[STAT/AP] Bas Lodewijks: Super-linear preferential attachment with fitness

13 March 2023 15:45 till 17:45 - Location: EEMCS Lecture Hall G | Add to my calendar

We consider a model of randomly growing trees called super-linear preferential attachment with fitness. In this model, we start with a root labelled 1 with fitness (or weight) W_1, and at each step n at least 2 a new vertex n with weight W_n (an i.i.d. copy of W_1) is introduced and connected to one vertex already present in the tree. Conditionally on the tree created so far (including the vertex-fitnesses W_1, ..., W_(n-1), vertex n connects to vertex v with a probability proportional to f(deg_n-1(v), W_v), where deg_n-1(v) is the degree of vertex v in the tree of size n-1 created so far.

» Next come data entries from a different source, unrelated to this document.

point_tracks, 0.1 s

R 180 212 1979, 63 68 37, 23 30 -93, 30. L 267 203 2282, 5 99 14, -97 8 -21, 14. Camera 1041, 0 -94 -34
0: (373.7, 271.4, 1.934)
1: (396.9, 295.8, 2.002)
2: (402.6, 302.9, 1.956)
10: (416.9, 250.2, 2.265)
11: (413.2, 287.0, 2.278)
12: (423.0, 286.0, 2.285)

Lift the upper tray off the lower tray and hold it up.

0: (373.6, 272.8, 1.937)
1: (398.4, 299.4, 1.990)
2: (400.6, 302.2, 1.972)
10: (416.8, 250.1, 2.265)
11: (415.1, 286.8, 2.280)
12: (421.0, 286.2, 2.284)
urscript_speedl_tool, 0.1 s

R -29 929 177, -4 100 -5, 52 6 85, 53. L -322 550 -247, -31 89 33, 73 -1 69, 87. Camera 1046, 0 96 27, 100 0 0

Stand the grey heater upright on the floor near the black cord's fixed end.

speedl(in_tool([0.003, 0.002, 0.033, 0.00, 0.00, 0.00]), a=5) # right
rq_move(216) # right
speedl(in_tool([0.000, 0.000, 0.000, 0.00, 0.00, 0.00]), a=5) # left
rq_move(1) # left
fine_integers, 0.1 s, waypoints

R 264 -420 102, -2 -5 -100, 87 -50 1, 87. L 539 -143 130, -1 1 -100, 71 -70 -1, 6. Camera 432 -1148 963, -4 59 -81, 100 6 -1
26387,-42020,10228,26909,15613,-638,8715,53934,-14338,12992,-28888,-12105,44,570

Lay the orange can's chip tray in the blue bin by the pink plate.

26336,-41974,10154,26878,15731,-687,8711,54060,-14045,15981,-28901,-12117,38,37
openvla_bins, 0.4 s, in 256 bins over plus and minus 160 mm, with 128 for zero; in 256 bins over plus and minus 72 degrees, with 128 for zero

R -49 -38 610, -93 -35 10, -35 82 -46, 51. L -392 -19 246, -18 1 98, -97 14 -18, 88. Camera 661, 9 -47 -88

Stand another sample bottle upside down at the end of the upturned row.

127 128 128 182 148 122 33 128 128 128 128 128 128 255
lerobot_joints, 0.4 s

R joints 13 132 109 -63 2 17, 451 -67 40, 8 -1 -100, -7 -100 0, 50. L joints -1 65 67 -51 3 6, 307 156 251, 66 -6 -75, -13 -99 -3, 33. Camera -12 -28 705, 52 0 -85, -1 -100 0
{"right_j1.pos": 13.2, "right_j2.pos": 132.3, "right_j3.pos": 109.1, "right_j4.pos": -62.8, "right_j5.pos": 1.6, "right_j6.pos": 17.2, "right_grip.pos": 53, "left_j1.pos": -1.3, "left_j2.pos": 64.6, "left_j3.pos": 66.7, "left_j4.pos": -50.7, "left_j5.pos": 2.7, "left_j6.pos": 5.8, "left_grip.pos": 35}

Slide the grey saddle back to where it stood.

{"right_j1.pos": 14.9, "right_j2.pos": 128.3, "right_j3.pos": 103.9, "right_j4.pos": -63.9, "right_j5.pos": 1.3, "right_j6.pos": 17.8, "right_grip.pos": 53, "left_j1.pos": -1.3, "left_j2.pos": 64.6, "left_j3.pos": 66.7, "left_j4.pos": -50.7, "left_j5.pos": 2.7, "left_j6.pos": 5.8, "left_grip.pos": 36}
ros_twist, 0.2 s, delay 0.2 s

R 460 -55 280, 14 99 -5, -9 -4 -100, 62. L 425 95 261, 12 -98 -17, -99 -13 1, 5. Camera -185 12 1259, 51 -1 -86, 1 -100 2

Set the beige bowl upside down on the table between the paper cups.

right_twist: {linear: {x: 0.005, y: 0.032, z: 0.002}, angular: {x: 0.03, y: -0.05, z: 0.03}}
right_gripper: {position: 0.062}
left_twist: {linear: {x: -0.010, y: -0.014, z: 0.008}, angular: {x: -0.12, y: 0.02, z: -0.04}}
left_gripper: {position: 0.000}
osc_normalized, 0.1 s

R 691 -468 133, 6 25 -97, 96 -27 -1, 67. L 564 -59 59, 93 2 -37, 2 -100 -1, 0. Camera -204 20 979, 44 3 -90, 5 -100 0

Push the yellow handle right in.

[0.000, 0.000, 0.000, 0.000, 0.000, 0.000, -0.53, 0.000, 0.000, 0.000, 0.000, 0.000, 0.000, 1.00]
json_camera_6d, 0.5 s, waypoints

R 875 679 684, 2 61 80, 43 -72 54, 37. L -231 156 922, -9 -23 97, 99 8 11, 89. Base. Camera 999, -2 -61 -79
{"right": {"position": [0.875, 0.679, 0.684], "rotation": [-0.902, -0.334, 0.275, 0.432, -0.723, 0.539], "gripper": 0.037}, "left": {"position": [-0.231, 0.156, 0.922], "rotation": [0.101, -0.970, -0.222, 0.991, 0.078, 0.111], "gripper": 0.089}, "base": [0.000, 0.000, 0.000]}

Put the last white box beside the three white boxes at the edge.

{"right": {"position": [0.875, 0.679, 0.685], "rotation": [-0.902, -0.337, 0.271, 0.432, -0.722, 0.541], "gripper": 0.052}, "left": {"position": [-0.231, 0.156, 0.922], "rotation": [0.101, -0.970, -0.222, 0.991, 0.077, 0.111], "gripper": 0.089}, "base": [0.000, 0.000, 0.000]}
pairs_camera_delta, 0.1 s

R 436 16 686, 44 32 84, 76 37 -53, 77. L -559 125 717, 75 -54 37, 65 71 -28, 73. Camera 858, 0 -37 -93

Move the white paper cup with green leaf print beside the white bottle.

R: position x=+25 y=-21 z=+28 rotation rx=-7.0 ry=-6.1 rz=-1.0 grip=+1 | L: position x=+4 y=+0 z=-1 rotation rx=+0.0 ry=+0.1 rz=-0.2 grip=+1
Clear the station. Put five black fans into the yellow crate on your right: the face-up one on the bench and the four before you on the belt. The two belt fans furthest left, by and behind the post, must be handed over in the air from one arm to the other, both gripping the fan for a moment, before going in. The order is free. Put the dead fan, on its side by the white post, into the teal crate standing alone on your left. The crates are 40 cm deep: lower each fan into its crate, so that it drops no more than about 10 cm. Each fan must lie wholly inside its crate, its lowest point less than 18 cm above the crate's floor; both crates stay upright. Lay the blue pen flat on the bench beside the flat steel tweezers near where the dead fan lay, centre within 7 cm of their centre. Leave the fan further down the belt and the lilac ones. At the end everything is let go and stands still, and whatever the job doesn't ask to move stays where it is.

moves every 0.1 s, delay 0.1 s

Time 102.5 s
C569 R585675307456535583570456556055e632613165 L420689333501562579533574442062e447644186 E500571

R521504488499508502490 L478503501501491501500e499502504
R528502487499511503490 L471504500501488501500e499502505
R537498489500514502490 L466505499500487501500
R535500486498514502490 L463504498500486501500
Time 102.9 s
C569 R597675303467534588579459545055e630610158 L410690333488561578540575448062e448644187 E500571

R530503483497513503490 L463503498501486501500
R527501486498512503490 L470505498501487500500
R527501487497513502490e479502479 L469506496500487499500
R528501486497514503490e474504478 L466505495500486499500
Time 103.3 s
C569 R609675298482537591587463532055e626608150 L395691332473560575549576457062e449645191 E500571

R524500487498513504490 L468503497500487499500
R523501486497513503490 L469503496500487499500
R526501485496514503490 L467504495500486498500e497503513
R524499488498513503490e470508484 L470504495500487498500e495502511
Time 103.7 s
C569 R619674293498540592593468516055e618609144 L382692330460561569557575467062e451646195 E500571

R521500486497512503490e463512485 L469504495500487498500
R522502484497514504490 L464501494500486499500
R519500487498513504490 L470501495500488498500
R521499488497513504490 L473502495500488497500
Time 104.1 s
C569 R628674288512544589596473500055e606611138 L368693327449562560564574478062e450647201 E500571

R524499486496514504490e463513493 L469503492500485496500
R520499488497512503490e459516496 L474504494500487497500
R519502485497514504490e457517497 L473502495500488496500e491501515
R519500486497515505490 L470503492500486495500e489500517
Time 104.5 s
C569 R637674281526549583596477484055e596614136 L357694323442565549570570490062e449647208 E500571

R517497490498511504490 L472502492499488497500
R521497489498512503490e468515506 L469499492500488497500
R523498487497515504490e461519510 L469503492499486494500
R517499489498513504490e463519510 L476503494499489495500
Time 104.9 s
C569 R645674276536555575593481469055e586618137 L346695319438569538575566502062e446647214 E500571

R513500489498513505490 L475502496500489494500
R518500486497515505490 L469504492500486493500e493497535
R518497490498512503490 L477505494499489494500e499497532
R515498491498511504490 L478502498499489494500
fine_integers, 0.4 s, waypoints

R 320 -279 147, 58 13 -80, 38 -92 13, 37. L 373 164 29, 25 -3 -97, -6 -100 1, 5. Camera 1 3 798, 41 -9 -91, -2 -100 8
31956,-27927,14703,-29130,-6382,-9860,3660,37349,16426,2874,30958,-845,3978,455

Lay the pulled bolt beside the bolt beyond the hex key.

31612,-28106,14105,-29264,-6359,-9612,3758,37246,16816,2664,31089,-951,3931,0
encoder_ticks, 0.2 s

We focus on the case where the function f grows super-linear in its first argument. In particular, we shall discuss the two examples f(j,W)= j^p W and f(j,W)=j^p+W (multiplicative fitness and additive fitness, respectively), where p>1 is a constant called the super-linear exponent. We will identify a phase transition in the structure of the tree, in particular whether the limiting infinite tree contains a unique vertex with infinite degree or a unique infinite path almost surely. Moreover, we quantify the phase-transition in terms of the tail-behaviour of the fitness distribution and the super-linear exponent p.